After determining the power of the push motor and the power of the pull motor at 406 and 408, methodology 400 may proceed to 412 where the power of the push motor and the power of the pull motor are compared. Comparison of the actual power of each wire drive motor, or to another power (e.g., optimized power) can be identified or stored as a respective power comparison. Methodology 400 then proceeds to two branches depending on whether the push and pull motors are operating at optimal power. Both branches require a determination of whether the wire is travelling at the appropriate speed.

If the push motor power is not equal to the pull motor power, methodology 400 proceeds to 414 where a determination is made as to whether the wire is travelling at the reference speed for the operation. If the wire is not travelling at the reference speed, methodology 400 proceeds to 422 (FIG. 5).

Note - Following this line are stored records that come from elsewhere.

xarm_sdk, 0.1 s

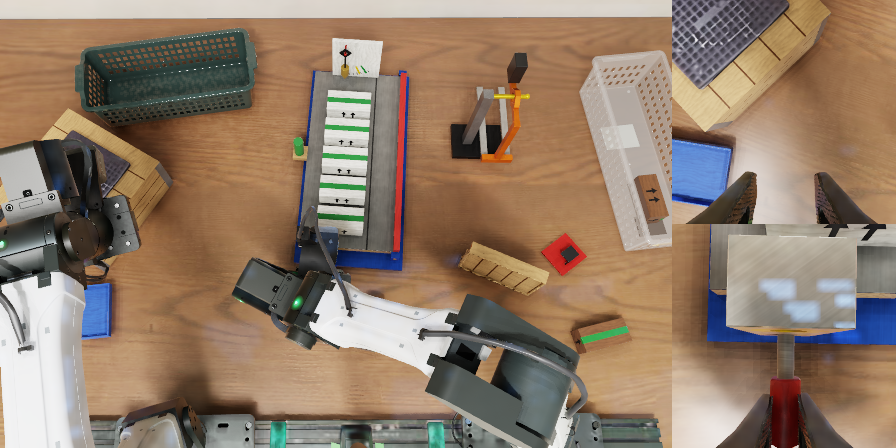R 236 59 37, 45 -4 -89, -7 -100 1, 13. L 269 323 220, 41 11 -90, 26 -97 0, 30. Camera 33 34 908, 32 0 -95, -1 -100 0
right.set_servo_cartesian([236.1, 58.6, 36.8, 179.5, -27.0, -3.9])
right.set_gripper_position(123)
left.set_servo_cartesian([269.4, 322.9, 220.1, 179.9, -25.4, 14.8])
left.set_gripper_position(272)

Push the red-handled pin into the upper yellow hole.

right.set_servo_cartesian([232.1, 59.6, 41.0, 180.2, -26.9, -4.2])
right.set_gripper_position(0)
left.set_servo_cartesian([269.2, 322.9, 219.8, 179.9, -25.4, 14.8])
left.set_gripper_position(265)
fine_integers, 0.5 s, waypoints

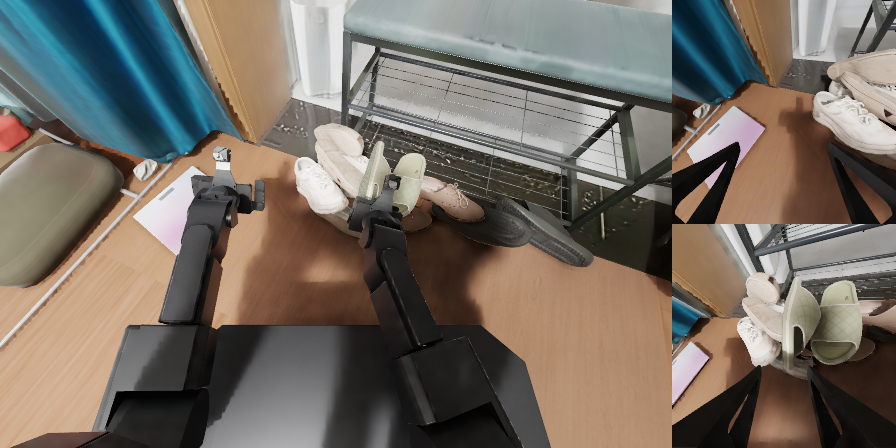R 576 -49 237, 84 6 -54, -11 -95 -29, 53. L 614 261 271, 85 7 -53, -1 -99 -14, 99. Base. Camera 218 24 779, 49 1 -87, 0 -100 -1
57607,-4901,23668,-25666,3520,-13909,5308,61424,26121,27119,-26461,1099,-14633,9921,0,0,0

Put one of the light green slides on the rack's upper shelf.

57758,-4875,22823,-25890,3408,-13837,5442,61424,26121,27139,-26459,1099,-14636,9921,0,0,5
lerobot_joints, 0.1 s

As noted throughout this disclosure, substantially equal power between the push motor and pull motor (e.g., as at 412) is one possible embodiment for optimized motor power. In embodiments, the power of the push motor and the power of the pull motor may be within a predefined or dynamic range of one another, or each may have separately described optimized power. In one or more embodiments, a threshold power difference (e.g., number of power units, percentage, other calculation) can be determined to define a range of operating power for one or both motors. In one or more embodiments, specific values can be determined for optimized motor power independent from other motors. Different optimization parameters may apply to different wire speeds or operations. Further, in embodiments, the optimized power may change over time based on sensor feedback, user input, or other information. Thus, the interrogation comparing the push power and pull power at 412 is intended not to be limiting, but rather to present one possible embodiment for illustrative purposes. Where multiple optimization evaluations occur (e.g., one of each motor), it is appreciated that methodology 400 may branch through additional paths or steps.

If the wire is travelling at the reference speed, methodology 400 branches again depending on whether the push motor or the pull motor is operating at higher power. If the push motor power is greater than the pull motor power, the push motor power may be decreased while the pull motor power is increased at 418. On the other hand, if the pull motor power is greater than the push motor power, the pull motor power may be decreased while the push motor power is increased at 416. By offsetting decreased power in one motor by increasing it in the other, the correct wire speed may be maintained.

After adjusting the motor power at 416 or 418, methodology 400 may recycle to 408 where the operating parameters are monitored for reevaluation after adjustment.

If the wire speed is determined to differ from the reference speed at 414, methodology 400 proceeds to 422 (FIG. 5) where the power adjustments to be made are evaluated. In embodiments, the aspect of 422 may be omitted; however, this aspect is included in FIG. 5 to invoke calculative processes that may be performed to determine the amount of change to a motor required to modify speed, as well as facilitate transition between FIGS. 4 and 5. In embodiments, estimation of power adjustments as at 422 may occur between other steps as well (e.g., after 412, after 414 when the wire is travelling at the reference speed, and elsewhere).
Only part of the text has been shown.